Sony VPL-VW500ES Projector Review


The venue might have been the achingly cool Sony Music building in Kensington, but we definitely weren’t there to listen to music. Instead, eye candy was the order of the day.


For tucked away in a blacked out meeting room was the Sony VPL-VW500ES home cinema projector, along with many of the key engineers responsible for its development. And after spending a couple of hours in the VW500ES’s presence we can’t help but thing that it’s potentially the single most important projector of its generation.


There are two main reasons for our excitement. First, it’s a 4K-resolution projector. Second, it’s scheduled to cost just £8,800. Maybe even a touch less.



SEE ALSO: What is 4K and UHD?


Sony VW500ES

This price is pretty incredible when you consider that Sony’s debut 4K projector, the sensational VW1000ES, cost £17,000 when it launched just 18 months ago. In fact, the price is low enough to throw the Sony VW500ES into the projector mix alongside non-4K projectors like the JVC series we previewed last week.


Obviously the suspicion has to be that Sony has had to cut all sorts of good stuff out of the VW500ES to deliver such a vast price cut from the VW1000ES. But during a presentation by product manager Tak Nakane, if anything it felt as if the opposite was true.


Both the VW500ES and VW1000ES enjoy the same advanced, fast-response 4096x2160 native chipsets, for a start. And both deliver enough expanded colour range to earn the Sony Triluminos label introduced with the brand’s wide colour gamut W9 TVs this year.


The VW500ES also enjoys Sony’s Reality Creation processing feature for advanced upscaling of HD and a special processing ‘shortcut’ for optimizing performance from Sony’s new Mastered in 4K Blu-rays.


The VW500ES actually improves on the VW1000ES by including a new version of Sony’s MotionFlow processing, complete with new modes not found on the VW1000ES. It also, more importantly, comes with HDMIs able to accept 4K signals up to 60fps (albeit only at 8-bit with 4:2:0 colour subsampling), whereas the VW1000ES can only handle 4K frame rates above 30fps if owners hand over £2,800 to have an entire electronics board inside their projector replaced.

Sony VW500ES

The Sony VW500ES does lose out to its high-end predecessor where claimed brightness and contrast are concerned; it delivers 1700 Lumens brightness and 200,000:1 contrast versus the VW1000ES’s 2000 and 1,000,000:1. But actually the VW500ES’s claims still look more than satisfactory for the regular home cinema market.

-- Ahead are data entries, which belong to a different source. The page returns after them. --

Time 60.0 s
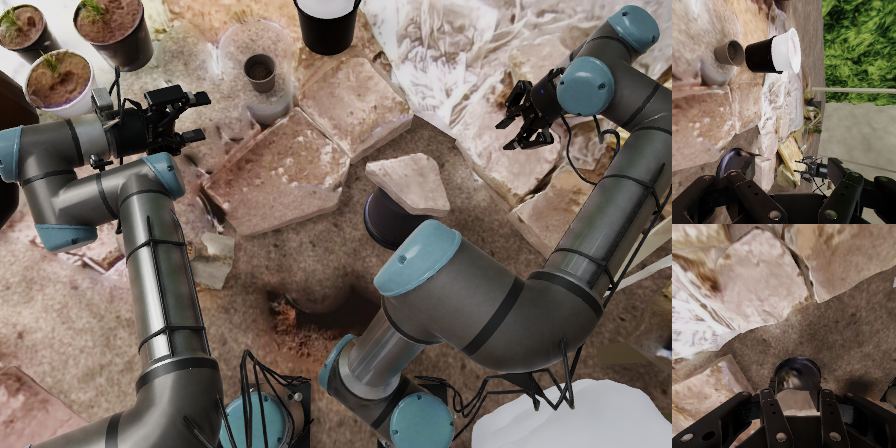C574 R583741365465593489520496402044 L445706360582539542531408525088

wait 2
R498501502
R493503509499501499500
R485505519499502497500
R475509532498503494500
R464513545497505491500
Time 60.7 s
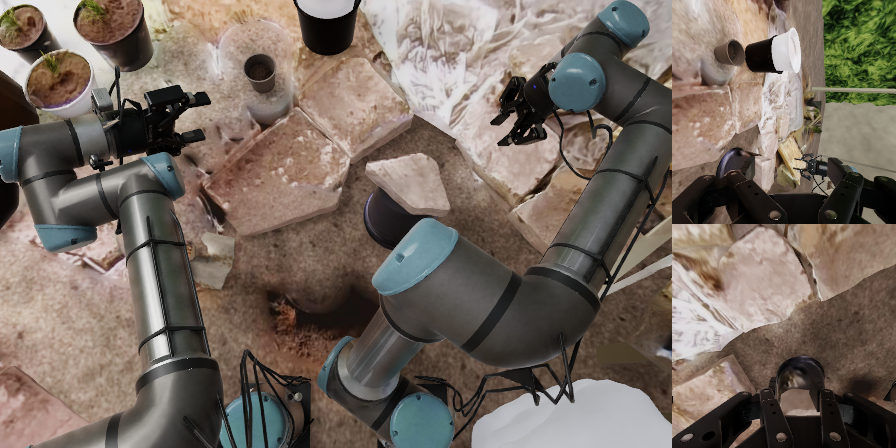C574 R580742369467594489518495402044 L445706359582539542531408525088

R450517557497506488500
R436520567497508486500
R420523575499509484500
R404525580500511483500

Getting up close to the VW500ES reveals a projector much smaller than we’d expected. This is because Sony has managed to essentially fold the VW1000ES’s light path in half for the VW500ES.


Settling down to watch a lengthy showreel of 4K demo content on a 130-inch screen, two things quickly became apparent. First, we were reminded that it’s not a good idea to use a projector in a room with a white ceiling like Sony’s demo room, as this can cause excessive amounts of secondary light reflection.


Straight after noticing this, though, we were struck by just how well the Sony VW500ES combated the reflected light thanks to its startlingly high brightness output. And shortly after that we found our eyes widening in amazement at the stunning amounts of clarity and detail visible in its 4K pictures.


We’ve already become accustomed now to the gorgeous impact UHD/4K resolutions can have on TV screens, but this impact is even more striking when applied to a screen as large as the demo’s 130-inch one. We can only dream of the spectacle the Sony VW500ES might produce with the 300-inch screen it’s allegedly capable of driving.


As well as looking more detailed than HD pictures, we were also struck during the demo by how you didn’t feel aware of the picture’s pixel structure at all, despite its enormous size. Plus the depth of those parts of the demo footage featuring extensive views across landscapes and cities was just stupendous, helping create a near 3D sensation that draws you in like no normal HD image could.

Sony VW500ES

Sony’s demo content also includes some extremely red-saturated footage, featuring lots of subtly different red tones. And this looked almost too good to be true on the VW500ES thanks to its combination of 4K resolution and expanded colour range handling.


If there was any part of the VW500ES’s performance we have any doubts about, it’s contrast – or black level response, at any rate. Certainly it didn’t seem to rival JVC’s new models in this department. Though to be fair, the amount of light reflection from the demo room roof made forming any accurate sense of the Sony’s contrast performance impossible.


Really nothing in the demo, though, could dent our enthusiasm for the Sony VW500ES. From what we’ve seen so far it’s looking set to be not only one of the best projectors we’ve tested but also one of the most influential. A full test sample can’t arrive at our test rooms soon enough.